We knew this. In general, Muslims around the world persecute Christians in all Muslim societies. It’s known as “Christianophobia,” and it has nothing to do with Muslim militants. It’s business as usual. The Koran gives the ordinary non-militant Muslim the right to see Christians (and Jews and Buddhists) as less than human beings.
Shortt questions whether there is “a problem with Islam as such”, or if the trouble is more a matter of contingencies.
He states that part of the answer is theological, “There is a theory that the idea of jihad is more deeply embedded in Islam than related notions in the other world religions – and therefore that Islam is more susceptible to violent extremism – because of the martial context in which Islam took root.”

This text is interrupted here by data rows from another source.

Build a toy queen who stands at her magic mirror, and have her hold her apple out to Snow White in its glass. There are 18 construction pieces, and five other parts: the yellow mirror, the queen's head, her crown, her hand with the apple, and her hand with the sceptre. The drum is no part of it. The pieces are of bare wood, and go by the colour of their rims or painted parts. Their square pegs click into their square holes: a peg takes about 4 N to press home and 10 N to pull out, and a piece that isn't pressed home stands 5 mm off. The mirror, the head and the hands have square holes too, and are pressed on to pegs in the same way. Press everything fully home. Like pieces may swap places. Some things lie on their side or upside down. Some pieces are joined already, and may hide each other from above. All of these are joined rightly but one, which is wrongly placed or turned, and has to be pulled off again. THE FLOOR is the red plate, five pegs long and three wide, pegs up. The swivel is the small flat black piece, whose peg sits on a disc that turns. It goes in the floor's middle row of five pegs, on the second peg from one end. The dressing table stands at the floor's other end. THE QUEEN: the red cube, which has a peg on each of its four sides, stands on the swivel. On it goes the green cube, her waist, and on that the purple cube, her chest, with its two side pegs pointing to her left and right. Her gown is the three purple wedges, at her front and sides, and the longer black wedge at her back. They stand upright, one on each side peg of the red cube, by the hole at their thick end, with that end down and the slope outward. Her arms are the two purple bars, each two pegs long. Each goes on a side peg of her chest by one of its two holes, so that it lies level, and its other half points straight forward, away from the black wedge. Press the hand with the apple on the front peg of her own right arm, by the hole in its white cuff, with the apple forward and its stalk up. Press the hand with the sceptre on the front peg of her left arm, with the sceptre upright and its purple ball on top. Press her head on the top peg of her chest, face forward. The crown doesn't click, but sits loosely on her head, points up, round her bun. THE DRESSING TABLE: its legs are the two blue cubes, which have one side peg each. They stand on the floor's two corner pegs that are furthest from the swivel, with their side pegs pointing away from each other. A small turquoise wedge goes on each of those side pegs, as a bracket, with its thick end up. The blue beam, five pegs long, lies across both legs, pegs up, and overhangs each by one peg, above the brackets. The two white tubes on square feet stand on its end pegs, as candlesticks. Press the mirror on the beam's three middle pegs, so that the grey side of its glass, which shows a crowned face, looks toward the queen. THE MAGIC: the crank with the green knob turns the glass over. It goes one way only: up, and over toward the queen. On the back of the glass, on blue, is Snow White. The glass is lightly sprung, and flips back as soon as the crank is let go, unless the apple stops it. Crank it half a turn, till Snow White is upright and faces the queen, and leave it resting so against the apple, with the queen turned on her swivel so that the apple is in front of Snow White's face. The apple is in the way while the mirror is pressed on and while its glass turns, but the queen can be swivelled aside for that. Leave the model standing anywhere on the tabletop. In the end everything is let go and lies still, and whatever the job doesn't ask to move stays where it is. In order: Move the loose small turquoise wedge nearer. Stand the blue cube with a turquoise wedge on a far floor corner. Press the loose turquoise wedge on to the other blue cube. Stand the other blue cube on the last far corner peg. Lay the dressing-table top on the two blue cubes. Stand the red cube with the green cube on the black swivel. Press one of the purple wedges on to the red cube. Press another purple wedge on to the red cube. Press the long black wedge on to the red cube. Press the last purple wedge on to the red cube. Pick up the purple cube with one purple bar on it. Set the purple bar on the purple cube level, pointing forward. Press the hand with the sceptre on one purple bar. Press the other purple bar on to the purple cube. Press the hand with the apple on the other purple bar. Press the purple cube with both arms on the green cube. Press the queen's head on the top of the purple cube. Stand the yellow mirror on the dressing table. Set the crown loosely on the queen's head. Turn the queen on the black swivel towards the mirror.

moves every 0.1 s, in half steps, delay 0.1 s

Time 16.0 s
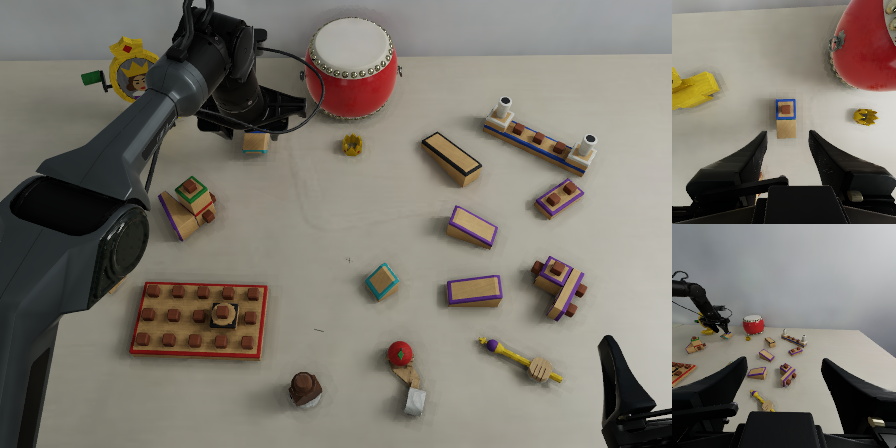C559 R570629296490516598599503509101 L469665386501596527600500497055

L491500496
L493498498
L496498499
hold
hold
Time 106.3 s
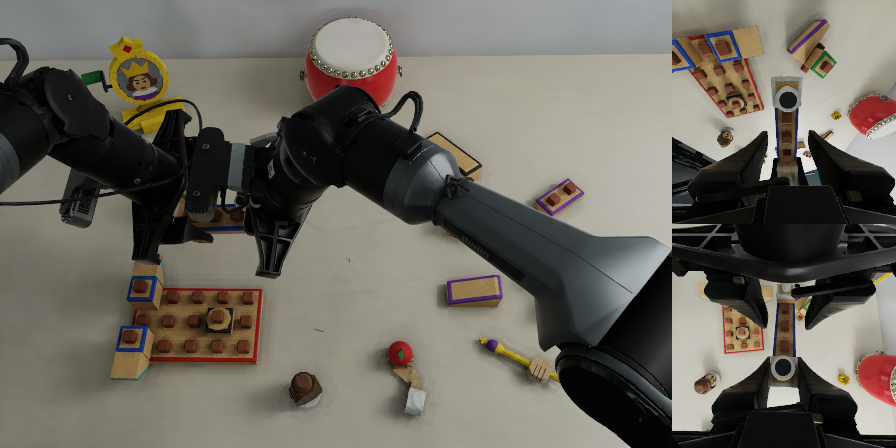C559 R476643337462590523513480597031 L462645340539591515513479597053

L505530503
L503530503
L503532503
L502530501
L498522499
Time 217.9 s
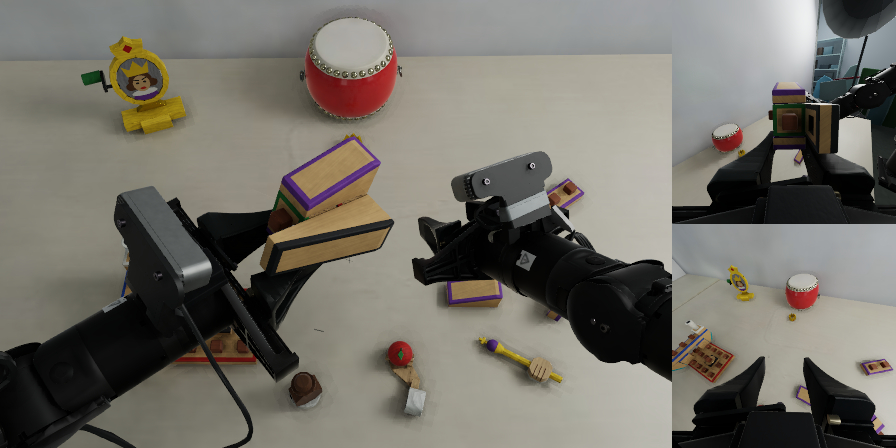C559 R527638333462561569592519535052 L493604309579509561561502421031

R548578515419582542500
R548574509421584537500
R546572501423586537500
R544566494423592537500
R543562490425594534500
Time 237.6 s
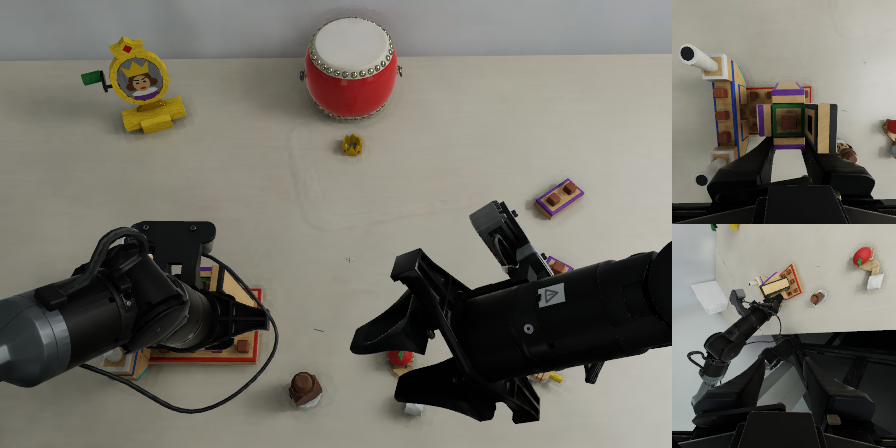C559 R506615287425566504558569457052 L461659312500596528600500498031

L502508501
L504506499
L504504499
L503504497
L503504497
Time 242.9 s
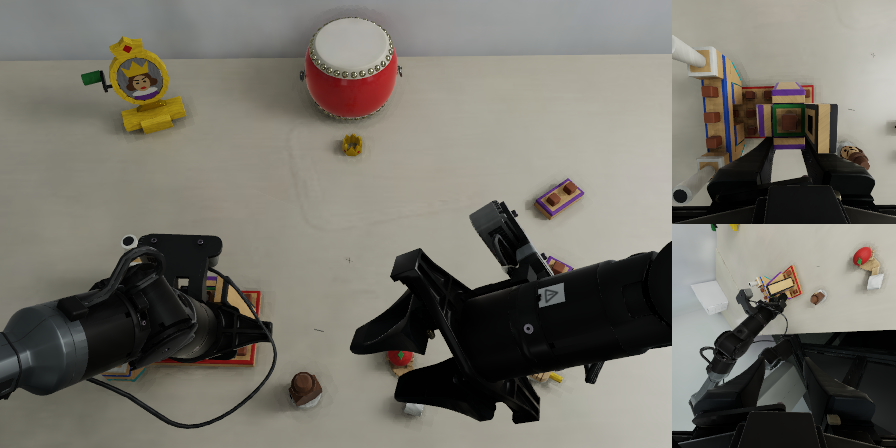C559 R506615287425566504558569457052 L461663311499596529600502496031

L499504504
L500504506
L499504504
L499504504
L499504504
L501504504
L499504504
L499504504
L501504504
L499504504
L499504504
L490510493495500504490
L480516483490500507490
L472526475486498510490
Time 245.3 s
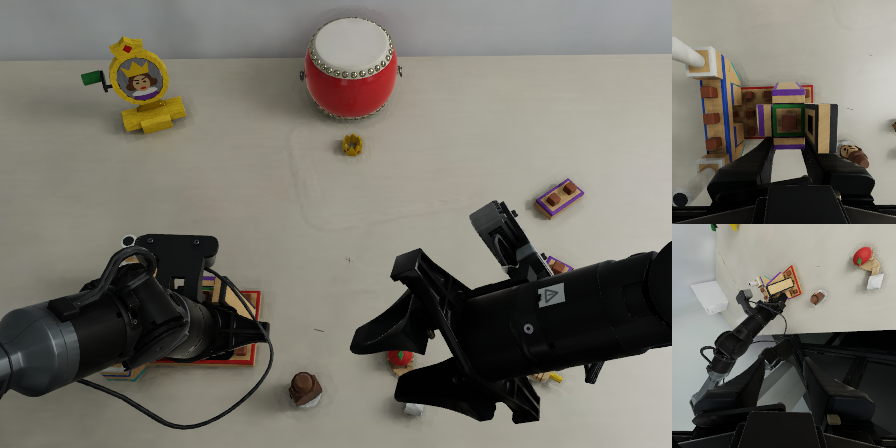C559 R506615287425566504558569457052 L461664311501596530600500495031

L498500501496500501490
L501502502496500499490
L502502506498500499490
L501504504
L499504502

A point here is that “violent extremism” is not necessarily a product of “militant Islam.” If you click the link directly below, you’ll see this:
Young Christians don’t easily become radicalized but tend to resist non-violently or keep a low profile. This has enabled politicians and the media to play down a problem of huge dimensions.
More from Tulsa Today:
Christianophobia, which was published last month, written by journalist Rupert Shortt for Civitas, argues that “Christians are targeted more than any other body of believers.” He quotes research by the Pew Forum and the World Evangelical Alliance, which estimates that 200 million Christians (ten per cent of the global total) are socially disadvantaged, harassed or actively oppressed for their faith…
The report argues that the “lion’s share” of anti-Christian persecution happens in Muslim-majority societies, where religious freedom is generally very restricted. But it also rightly stresses that much “Christianophobia” has nothing to do with militant Islam. It is rife under the Communist regimes of China and North Korea and also in mainly Buddhist societies such as Sri Lanka and Burma.